The tactic dates back to François Mitterrand. It consists of brandishing the scarecrow of fascism. It took 40 years to unmask this “cordon santé” scam that the greatest French political scientist of his time, Raymond Aron, had identified in 1983. The only fascism of the 1980s, he wrote, “is red and not brown “.

Seven years ago, by absorbing the center right and the center left and declaring himself the only party of reason, Macron put an end to the democratic game of alternation, throwing extremes into the hellfire right any claim to succeed him. A speech repeated word for word on Wednesday, in which he equated any opposition to a banal “expression of anger”.

By calling elections three weeks’ notice and 15 days before the Olympic Games – after having affirmed that the Europeans had nothing to do with domestic politics – the president gives the impression of playing with matches. For former political advisor Alain Minc, he even invented a new Russian roulette… with five bullets in the barrel! According to the latest polls, barely 15% of French people believe in his victory on July 7. He could even come third.

His whim has already caused the left to rally around its most radical wing (La France insoumise) which revels in a form of revolutionary romanticism flirting with anti-Semitism and calls for violence.
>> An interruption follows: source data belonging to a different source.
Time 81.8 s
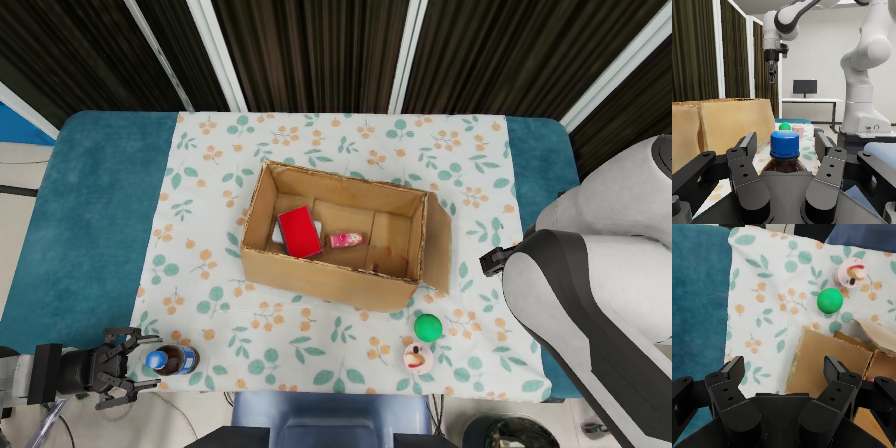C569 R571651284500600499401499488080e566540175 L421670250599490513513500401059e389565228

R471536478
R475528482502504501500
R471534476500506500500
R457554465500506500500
On the right, he accelerated the breakup of the Republicans, whose days were numbered, for the benefit of an RN certainly carrying demands shared by the majority of French people, but without experience or seasoned executives and whose economic program is, to say the least, lame.

Behind the appearance of the fight between the extremes, are we not discovering the new face of what the left and the right have quite simply become, after a period of erasure? To put it simply, the new left today is rather multicultural, wokist and decolonial. The new right, rather nationalist, sovereignist and conservative.

In the fury and chaos, we are witnessing not only the return of the opposition between right and left, but perhaps also of the alternation without which no democracy could survive.